Matériau, architecture et intelligence incarnée : une approche interdisciplinaire de la robotique souple

© ICube

Pierre Renaud, professeur à l’INSA Strasbourg et membre du laboratoire ICube (CNRS/Université de Strasbourg/INSA Strasbourg), présente l’action structurante (AS) 1 intitulée « Matériau, architecture et intelligence incarnée » du programme de recherche Robotique organique (O2R). Il intervient sur l’interdisciplinarité du projet et de ses avancées en matière de robotique.

Comment se déroule au sein de l’AS1 la collaboration avec les chercheurs et les chercheuses non spécialistes de la robotique : en anthropologie, sciences cognitives, art, design et philosophie ?

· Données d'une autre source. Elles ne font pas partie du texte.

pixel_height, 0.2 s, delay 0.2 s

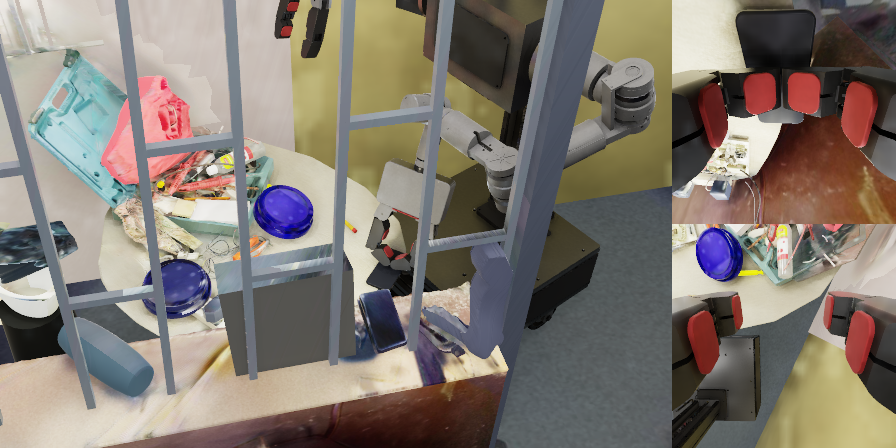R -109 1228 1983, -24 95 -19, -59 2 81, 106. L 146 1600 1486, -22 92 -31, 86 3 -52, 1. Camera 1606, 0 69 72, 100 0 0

Pierre Renaud : Le projet AS1 s’est construit en associant plusieurs champs disciplinaires. La question de la souplesse, son apport et son impact dans la conception de robots, a alimenté des échanges pluridisciplinaires pendant la genèse du projet et son lancement. Ce sont des échanges très intéressants au sein du consortium et une force d’O2R, aujourd’hui, que de permettre de créer une communauté pour aborder ensemble ce sujet qu’est la robotique. Nous arrivons actuellement à construire entre communautés des travaux que j’imagine être originaux. Je pense en particulier au travail associant arts, design et robotique autour du développement de mousses actives : la robotique, avec Inria, le FEMTO-ST et ICUBE apporte son regard sur la modélisation, la simulation, le recours à des techniques de fabrication avancées, tout en ayant des apports par les arts et le design avec l’ENSAD sur l’esthétique, la matérialité de nos dispositifs et la relation pouvant être créée avec un utilisateur. Ce sont des travaux très enrichissants pour toute cette communauté nouvelle que nous essayons de mettre en place. 

Pouvez-vous nous donner un exemple de robot souple sur lequel vous travaillez ?

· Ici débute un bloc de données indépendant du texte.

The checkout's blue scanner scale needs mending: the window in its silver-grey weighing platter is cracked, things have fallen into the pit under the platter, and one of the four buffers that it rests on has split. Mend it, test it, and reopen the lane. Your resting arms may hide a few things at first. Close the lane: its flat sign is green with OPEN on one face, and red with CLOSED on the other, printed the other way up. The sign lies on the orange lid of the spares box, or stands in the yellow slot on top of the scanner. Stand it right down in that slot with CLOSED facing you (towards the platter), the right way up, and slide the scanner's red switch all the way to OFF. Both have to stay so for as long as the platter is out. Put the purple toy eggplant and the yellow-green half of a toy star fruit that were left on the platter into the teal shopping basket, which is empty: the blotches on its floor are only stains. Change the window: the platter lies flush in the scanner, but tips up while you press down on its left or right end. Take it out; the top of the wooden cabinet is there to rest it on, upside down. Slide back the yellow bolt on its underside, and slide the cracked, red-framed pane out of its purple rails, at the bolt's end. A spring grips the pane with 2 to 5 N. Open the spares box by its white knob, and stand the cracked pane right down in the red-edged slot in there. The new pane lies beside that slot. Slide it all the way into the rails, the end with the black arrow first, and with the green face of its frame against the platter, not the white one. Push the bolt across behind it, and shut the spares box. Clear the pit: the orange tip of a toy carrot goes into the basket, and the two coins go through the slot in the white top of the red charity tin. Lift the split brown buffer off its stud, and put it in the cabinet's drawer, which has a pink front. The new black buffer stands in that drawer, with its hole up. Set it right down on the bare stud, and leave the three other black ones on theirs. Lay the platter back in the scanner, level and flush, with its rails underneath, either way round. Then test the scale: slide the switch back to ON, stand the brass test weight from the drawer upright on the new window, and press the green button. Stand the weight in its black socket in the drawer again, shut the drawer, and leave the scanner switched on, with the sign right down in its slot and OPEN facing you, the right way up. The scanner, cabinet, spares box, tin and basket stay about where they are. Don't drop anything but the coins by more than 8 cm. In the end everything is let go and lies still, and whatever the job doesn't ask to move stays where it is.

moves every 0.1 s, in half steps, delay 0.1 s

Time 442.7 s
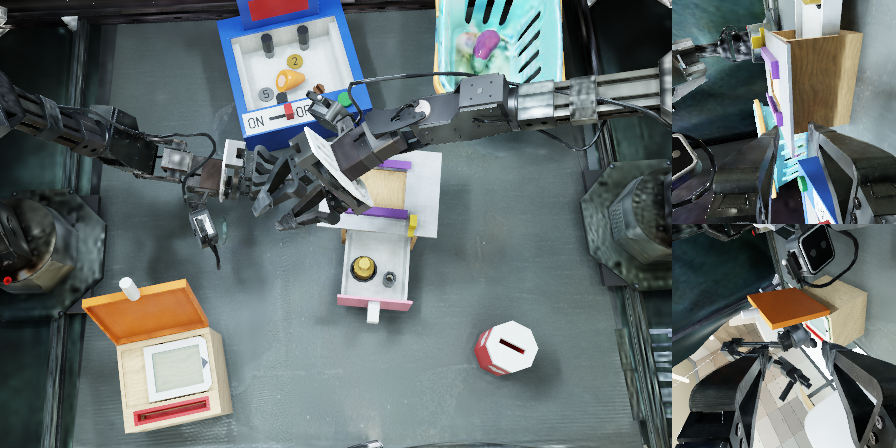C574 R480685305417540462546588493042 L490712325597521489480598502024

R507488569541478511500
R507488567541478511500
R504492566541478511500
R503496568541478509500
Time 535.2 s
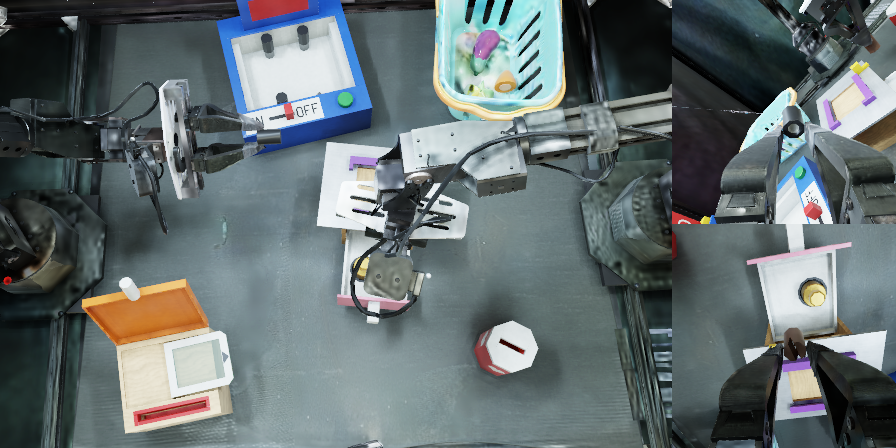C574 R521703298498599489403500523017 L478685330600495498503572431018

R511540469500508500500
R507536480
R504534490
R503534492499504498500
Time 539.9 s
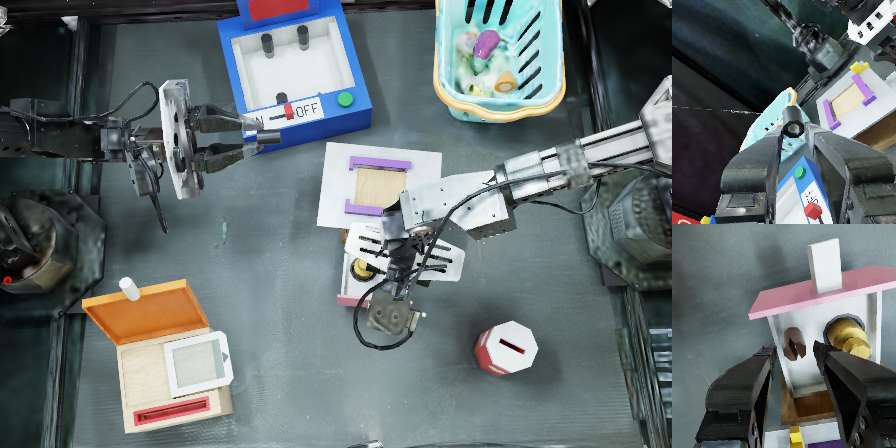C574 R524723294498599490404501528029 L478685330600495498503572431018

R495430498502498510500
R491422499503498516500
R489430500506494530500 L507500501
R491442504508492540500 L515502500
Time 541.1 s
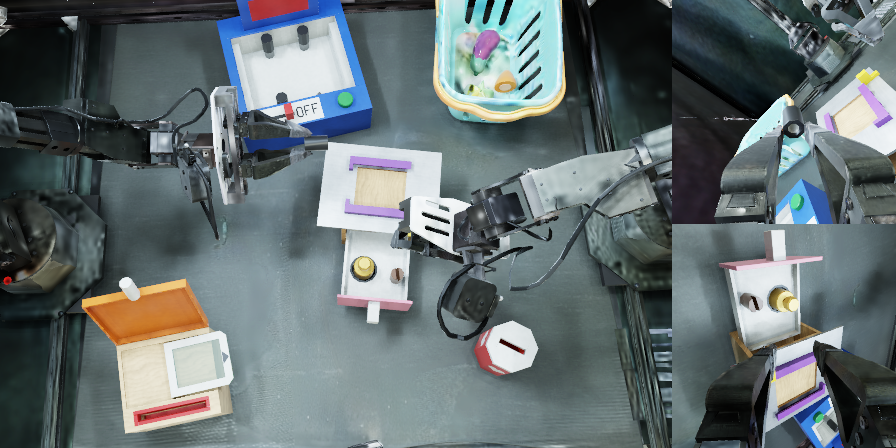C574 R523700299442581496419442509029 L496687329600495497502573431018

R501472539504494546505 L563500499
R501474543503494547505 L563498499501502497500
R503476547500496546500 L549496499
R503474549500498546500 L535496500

P.R. : Les dispositifs à base de mousses actives sont un exemple, mais il est difficile de se limiter et n’en mentionner qu’un…. Les tenségrités sont aussi un autre projet très intéressant dans le contexte de l’AS1 : nous recourons à une architecture associant éléments souples et éléments rigides pour obtenir un mouvement en jouant sur les forces internes au sein du système. C’est une approche qui reste encore peu développée, pourtant très riche en considérant son existence dans la nature, à l’échelle d’une cellule ou par exemple du cou d’un oiseau, comme nos collègues du LS2N à Nantes l’ont étudié. Un travail en profondeur est alors possible, pour profiter des forces internes venant précontraindre l’architecture du robot et la manière de le commander. Ainsi, un travail en collaboration entre le LS2N et ETIS à Cergy s’est engagé pour exploiter des approches de commande par intelligence incarnée, visant à faciliter et améliorer la maitrise de ces robots d’un genre assez nouveau.

Quelles caractéristiques recherchez-vous pour créer un nouveau matériau utile à la conception d’un robot souple ?

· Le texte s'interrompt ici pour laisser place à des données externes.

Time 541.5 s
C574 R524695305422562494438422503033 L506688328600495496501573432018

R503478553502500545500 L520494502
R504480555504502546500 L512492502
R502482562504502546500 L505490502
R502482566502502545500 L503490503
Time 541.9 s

P.R. : Notre objectif dans le projet AS1 est de lier matériau et architecture du robot et finalement sa commande pour maitriser ses mouvements. À l’échelle du matériau, nous considérons des caractéristiques mécaniques, comme « traditionnellement » dans le champ de la science des matériaux et de la robotique : raideur, résistance, densité. Toutefois, nous intégrons dans le projet d’autres dimensions : l’apparence, le ressenti au toucher, s’agissant de systèmes ayant vocation à être proches et en contact avec l’humain. Cela pose alors la question de la possibilité de mettre en forme ces matériaux, de pouvoir fabriquer avec. Sur ce volet, nous cherchons actuellement à permettre d’aller encore plus loin avec les procédés de fabrication additive, des domaines où ICUBE et le CEA LIST notamment sont actifs, pour construire le robot ou ses composants par ajout de matière. 

Par quelles approches arrivez-vous à aborder l’écoconception des robots ?

P.R. : Nous essayons d’associer plusieurs expertises et manières d’aborder la question de la conception et son impact environnemental, car c’est une dimension qu’on ne peut se permettre de négliger aujourd’hui. Une première manière de travailler est de traiter la question de l’analyse : évaluer ce qui constitue un robot, en allant au-delà d’un bilan unique, par exemple des émissions de gaz à effet de serre. Le LESC apporte ici une approche originale de matériologie profonde, en déterminant et mettant en avant ce qui le constitue, la complexité des approvisionnements, des savoir-faire mis en jeu et finalement de l’emprise sur notre planète que représente la production d’un produit comme un robot. Dans le même temps, nous poussons en parallèle une voie de conception alternative, au-delà de l’analyse, en choisissant de considérer le recours aux matériaux biosourcés, Inria et le LS2N traitant aujourd’hui conjointement de problématiques liées à l’exploitation de végétaux.